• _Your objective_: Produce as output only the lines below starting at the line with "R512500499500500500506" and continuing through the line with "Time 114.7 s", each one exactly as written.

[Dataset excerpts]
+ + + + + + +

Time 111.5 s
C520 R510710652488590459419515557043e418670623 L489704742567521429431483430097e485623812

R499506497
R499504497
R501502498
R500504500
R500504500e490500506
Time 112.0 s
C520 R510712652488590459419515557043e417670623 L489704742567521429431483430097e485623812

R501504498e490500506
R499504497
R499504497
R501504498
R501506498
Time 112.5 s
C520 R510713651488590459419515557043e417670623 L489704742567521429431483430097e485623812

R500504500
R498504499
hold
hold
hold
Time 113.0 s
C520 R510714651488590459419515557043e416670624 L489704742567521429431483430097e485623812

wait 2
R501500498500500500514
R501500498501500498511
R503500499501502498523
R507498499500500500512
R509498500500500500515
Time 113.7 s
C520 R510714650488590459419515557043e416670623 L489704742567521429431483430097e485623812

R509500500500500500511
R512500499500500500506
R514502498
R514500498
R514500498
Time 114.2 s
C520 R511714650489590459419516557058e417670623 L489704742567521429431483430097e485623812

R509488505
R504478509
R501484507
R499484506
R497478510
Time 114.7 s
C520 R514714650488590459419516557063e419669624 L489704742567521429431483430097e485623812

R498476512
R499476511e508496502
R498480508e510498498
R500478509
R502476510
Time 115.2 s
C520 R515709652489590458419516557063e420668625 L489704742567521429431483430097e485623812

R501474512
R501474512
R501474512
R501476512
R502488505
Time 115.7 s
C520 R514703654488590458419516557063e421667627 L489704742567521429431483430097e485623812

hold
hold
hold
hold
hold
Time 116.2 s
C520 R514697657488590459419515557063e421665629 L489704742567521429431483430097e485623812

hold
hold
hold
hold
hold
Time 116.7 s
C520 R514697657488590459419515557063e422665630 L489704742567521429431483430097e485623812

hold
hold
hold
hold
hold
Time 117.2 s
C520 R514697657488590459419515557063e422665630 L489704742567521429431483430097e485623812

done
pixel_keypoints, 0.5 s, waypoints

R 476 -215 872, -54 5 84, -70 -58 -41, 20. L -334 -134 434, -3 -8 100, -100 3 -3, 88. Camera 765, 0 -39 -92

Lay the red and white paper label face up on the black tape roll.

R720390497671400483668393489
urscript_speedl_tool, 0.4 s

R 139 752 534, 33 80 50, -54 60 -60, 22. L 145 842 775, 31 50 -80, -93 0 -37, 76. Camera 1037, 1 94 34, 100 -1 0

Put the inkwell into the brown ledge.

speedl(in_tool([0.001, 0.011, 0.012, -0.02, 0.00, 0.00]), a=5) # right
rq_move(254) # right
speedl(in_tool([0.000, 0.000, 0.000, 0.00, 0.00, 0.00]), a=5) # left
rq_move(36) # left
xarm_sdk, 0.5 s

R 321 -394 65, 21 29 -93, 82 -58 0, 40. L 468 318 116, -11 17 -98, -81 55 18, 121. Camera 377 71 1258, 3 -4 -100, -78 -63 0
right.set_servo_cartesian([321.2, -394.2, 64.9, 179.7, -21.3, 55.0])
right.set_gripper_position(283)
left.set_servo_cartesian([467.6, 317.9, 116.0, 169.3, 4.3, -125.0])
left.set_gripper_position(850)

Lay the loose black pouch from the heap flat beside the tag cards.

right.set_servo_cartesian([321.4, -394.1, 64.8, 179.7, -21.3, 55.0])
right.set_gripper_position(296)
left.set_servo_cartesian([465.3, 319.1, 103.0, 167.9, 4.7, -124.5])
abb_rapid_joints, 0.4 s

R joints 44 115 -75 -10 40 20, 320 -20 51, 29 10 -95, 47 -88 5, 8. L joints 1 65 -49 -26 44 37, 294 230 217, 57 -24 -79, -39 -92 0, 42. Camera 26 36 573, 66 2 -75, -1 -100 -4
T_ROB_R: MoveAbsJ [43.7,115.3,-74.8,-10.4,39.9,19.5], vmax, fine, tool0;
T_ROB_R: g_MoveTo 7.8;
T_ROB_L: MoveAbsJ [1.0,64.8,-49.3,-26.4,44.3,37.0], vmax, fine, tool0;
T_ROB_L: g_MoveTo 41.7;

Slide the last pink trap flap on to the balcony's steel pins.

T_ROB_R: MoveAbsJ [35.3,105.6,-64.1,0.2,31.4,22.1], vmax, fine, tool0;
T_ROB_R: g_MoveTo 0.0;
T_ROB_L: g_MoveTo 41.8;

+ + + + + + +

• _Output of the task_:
R512500499500500500506
R514502498
R514500498
R514500498
Time 114.2 s
C520 R511714650489590459419516557058e417670623 L489704742567521429431483430097e485623812

R509488505
R504478509
R501484507
R499484506
R497478510
Time 114.7 s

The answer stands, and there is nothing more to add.